Olhos d’água (Fragmento)
Sendo a primeira de sete filhas, desde cedo, busquei dar conta
de minhas próprias dificuldades, cresci rápido, passando por
uma breve adolescência. Sempre ao lado de minha mãe
aprendi conhecê-la. Decifrava o seu silêncio nas horas de
dificuldades, como também sabia reconhecer em seus gestos,
prenúncios de possíveis alegrias. Naquele momento,
entretanto, me descobria cheia de culpa, por não recordar de
que cor seriam os seus olhos. Eu achava tudo muito estranho,
pois me lembrava nitidamente de vários detalhes do corpo
dela. Da unha encravada do dedo mindinho do pé esquerdo...
Da verruga que se perdia no meio da cabeleira crespa e bela...
Um dia, brincando de pentear boneca, alegria que a mãe nos
dava quando, deixando por uns momentos o lava-lava, o
passa-passa das roupagens alheias, se tornava uma grande
boneca negra para as filhas, descobrimos uma bolinha
escondida bem no couro cabeludo ela. Pensamos que fosse
carrapato. A mãe cochilava e uma de minhas irmãs aflita,
querendo livrar a boneca-mãe daquele padecer, puxou rápido o
bichinho. A mãe e nós rimos e rimos e rimos de nosso engano.
A mãe riu tanto das lágrimas escorrerem. Mas, de que cor
eram os olhos dela?
Eu me lembrava também de algumas histórias da infância de
minha mãe. Ela havia nascido em um lugar perdido no interior
de Minas. Ali, as crianças andavam nuas até bem grandinhas.

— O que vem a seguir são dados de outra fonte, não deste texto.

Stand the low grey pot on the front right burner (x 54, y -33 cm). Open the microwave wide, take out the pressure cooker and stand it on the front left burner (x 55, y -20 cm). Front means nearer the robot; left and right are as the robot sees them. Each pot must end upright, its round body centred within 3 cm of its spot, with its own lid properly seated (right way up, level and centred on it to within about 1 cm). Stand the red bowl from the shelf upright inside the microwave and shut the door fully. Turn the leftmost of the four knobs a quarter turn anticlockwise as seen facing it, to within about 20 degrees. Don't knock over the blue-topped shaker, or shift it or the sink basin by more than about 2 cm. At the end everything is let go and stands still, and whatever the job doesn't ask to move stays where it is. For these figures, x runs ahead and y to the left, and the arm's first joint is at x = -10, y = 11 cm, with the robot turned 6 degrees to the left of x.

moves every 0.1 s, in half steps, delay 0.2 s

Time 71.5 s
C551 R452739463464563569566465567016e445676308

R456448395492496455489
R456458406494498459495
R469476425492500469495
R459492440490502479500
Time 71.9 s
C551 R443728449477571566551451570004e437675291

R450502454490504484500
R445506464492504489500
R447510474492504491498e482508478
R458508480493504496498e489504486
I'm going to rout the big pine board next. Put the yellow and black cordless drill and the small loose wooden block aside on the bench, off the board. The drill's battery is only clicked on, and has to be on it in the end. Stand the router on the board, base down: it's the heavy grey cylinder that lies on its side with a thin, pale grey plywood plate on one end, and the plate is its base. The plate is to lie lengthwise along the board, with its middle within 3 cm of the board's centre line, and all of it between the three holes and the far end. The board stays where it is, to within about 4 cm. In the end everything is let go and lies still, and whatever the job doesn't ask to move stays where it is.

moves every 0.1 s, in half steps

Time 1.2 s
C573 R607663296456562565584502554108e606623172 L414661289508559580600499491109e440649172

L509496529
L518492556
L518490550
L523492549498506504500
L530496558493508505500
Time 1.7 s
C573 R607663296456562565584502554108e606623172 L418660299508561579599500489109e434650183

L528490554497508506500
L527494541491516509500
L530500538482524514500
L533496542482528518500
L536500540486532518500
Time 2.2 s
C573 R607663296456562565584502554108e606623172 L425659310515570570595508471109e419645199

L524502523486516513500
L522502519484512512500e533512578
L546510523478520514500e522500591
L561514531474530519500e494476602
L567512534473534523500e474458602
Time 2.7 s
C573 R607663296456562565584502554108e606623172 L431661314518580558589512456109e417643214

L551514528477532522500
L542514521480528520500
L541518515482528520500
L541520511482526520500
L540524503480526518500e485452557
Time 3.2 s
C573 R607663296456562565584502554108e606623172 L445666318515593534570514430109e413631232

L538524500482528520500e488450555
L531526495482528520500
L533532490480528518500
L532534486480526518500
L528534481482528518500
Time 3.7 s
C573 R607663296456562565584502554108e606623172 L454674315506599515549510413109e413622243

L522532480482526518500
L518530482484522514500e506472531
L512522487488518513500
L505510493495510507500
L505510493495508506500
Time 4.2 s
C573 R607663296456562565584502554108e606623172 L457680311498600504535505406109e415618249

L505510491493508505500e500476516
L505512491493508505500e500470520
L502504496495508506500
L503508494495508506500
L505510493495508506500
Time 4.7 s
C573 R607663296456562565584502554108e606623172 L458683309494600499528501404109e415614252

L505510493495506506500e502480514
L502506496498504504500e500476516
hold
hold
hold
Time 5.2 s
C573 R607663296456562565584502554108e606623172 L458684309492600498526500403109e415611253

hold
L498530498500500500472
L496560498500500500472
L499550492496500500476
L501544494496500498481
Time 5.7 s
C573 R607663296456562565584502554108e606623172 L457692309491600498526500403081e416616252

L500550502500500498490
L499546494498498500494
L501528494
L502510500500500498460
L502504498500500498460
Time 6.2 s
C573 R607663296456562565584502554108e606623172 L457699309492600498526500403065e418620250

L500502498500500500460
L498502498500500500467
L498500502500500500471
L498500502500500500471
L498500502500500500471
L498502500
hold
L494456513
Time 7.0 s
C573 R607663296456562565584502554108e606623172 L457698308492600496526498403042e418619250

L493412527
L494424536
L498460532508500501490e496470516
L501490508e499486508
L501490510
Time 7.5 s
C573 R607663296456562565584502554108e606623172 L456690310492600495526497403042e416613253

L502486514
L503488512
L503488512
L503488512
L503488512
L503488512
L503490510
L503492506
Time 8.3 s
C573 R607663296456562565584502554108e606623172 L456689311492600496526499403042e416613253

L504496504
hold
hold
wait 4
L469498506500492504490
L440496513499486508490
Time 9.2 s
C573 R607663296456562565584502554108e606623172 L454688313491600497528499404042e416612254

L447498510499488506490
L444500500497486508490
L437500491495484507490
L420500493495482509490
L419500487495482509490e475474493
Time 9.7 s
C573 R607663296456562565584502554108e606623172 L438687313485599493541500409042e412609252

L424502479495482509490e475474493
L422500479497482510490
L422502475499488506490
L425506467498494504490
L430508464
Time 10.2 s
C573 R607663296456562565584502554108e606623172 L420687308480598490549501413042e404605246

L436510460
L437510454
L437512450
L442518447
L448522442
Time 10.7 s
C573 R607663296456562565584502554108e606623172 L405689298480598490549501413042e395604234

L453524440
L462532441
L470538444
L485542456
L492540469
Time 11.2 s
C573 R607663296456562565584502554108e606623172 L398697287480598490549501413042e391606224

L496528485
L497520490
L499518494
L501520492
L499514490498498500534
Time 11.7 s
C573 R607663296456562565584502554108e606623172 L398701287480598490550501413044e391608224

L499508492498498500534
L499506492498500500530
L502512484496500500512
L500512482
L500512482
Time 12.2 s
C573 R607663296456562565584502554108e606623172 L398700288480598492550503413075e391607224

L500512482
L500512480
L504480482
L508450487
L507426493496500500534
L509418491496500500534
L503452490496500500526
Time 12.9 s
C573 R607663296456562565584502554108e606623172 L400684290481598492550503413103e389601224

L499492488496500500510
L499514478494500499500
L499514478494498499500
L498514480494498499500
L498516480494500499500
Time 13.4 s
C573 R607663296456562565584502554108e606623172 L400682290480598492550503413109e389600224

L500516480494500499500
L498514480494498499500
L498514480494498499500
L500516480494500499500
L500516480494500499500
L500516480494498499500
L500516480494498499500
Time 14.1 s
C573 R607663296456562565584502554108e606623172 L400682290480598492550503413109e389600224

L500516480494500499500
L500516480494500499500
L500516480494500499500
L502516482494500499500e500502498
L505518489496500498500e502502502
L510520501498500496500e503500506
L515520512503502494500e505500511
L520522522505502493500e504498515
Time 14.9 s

As meninas, assim que os seios começavam a brotar,
ganhavam roupas antes dos meninos. Às vezes, as histórias da
infância de minha mãe confundiam-se com as de minha
própria infância. Lembro-me de que muitas vezes, quando a
mãe cozinhava, da panela subia cheiro algum. Era como se
cozinhasse ali, apenas o nosso desesperado desejo de
alimento. As labaredas, sob a água solitária que fervia na
panela cheia de fome, pareciam debochar do vazio do nosso
estômago, ignorando nossas bocas infantis em que as línguas
brincavam a salivar sonho de comida. E era justamente nos
dias de parco ou nenhum alimento que ela mais brincava com
as filhas. Nessas ocasiões a brincadeira preferida era aquela
em que a mãe era a Senhora, a Rainha. Ela se assentava em
seu trono, um pequeno banquinho de madeira. Felizes
colhíamos flores cultivadas em um pequeno pedaço de terra
que circundava o nosso barraco. Aquelas flores eram depois
solenemente distribuídas por seus cabelos, braços e colo. E
diante dela fazíamos reverências à Senhora. Postávamos
deitadas no chão e batíamos cabeça para a Rainha. Nós,
princesas, em volta dela, cantávamos, dançávamos, sorríamos.
A mãe só ria, de uma maneira triste e com um sorriso
molhado... Mas de que cor eram os olhos de minha mãe? Eu
sabia, desde aquela época, que a mãe inventava esse e outros
jogos para distrair a nossa fome. E a nossa fome se distraía.